Islam Timur Tengah dan Islam Indonesia

1,123 kali dibaca

Gejolak politik di kawasan Timur Tengah selalu menarik untuk dijadikan bahan perbincangan. Mulai dari masyarakat kelas atas, elite-elite politik, akademisi, dan sebagainya, hingga masyarakat biasa yang merasa punya keresahan akan gonjang-ganjing kawasan.

Kawasan yang dikenal sebagai tempat lahirnya Islam ini seakan menyuguhkan sesuatu yang terus membingungkan bagi kita. Di satu sisi, Islam yang lahir di Timur Tengah banyak mengajarkan perdamaian, ketenangan, keikhlasan, dan hal-hal baik lainnya. Namun, di sisi lain, berita-berita konflik, krisis kemanusiaan, dan terorisme juga sering kita dengar dari Timur Tengah.

Advertisements

Baru-baru ini, 21 Januari 2021, terjadi peristiwa bom bunuh diri ganda di pasar Baghdad, Irak. Korban tewas mencapai 28 orang, sedangkan 78 lainnya mengalami luka bakar serius. Kepala Pertahanan Sipil Irak, Mayjen Khadim Salman, memperkirakan Da’ys (ISIS) adalah pihak yang bertanggung jawab atas tragedi ini.

Kejadian memilukan ini membuat kita semakin gelisah dan resah tentang citra Islam di masa depan, bila yang terjadi di tanah kelahirannya seperti ini. Sebenarnya, pengkotak-kotakan orientalis terhadap Islam juga tak sepenuhnya dapat kita salahkan, karena berkat pengkotakan itulah kita bisa melakukan berbagai upaya preventif untuk menghalangi perkembangan paham-paham berbahaya.

Setiap negara di Timur Tengah, atau bahkan di dunia, melihat Islam dari sudut pandang yang berbeda-beda. Setidaknya, pandangan yang diberikan negara-negara tersebut terhadap Islam dapat kita pisahkan menjadi dua skema besar. Yakni, paradigma integralistik dan paradigma simbiotik.

Paradigma integralistik memandang Islam dan negara adalah satu kesatuan substansional. Negara adalah daulat ilahiyah yang harus dijaga melalui aturan-Nya pula. Negara-negara yang menggunakan paradigma ini kebanyakan berada di subkawasan Arab Timur (Levant/Al-Masyraq Al-‘Araby). Itu sebabnya gerakan-gerakan pan-Islamis banyak lahir di sini. Kepercayaan terhadap persatuan Islam dan kebangkitan Khilafah Islamiyah sangat tinggi.
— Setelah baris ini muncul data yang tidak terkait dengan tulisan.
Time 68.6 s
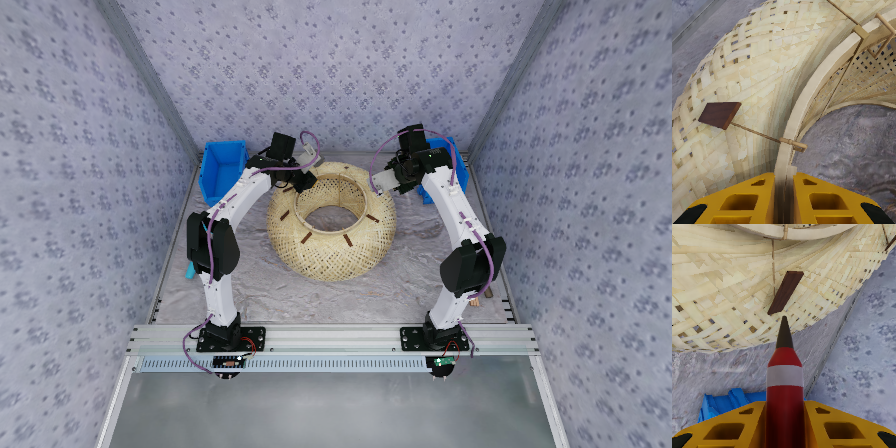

Kita tahu citra Islam di Arab Timur, seperti Saudi Arabia, Yaman, Suriah, Palestina, Lebanon, dan lainnya sangatlah kuat sebagai ideologi politik. Namun, dampak dari kekuatan itulah yang menyebabkan kehancuran Islam secara esensi ruhaniyah.

Gerakan-gerakan Islam fundamentalis lahir di sini, dan sekarang menjelma menjadi momok yang sangat mengerikan di mata dunia. Transisi Islam sebagai kebutuhan spiritual menjadi identitas politik membuat ruh Islam yang sesungguhnya sebagai pembawa pesan perdamaian, pengusung akhlak, serta penuh cinta kasih jadi dikesampingkan. Jihad dijadikan jawaban atas segala pertanyaan yang menyinggung isu kemanusiaan, ekonomi, dan sosial di sana.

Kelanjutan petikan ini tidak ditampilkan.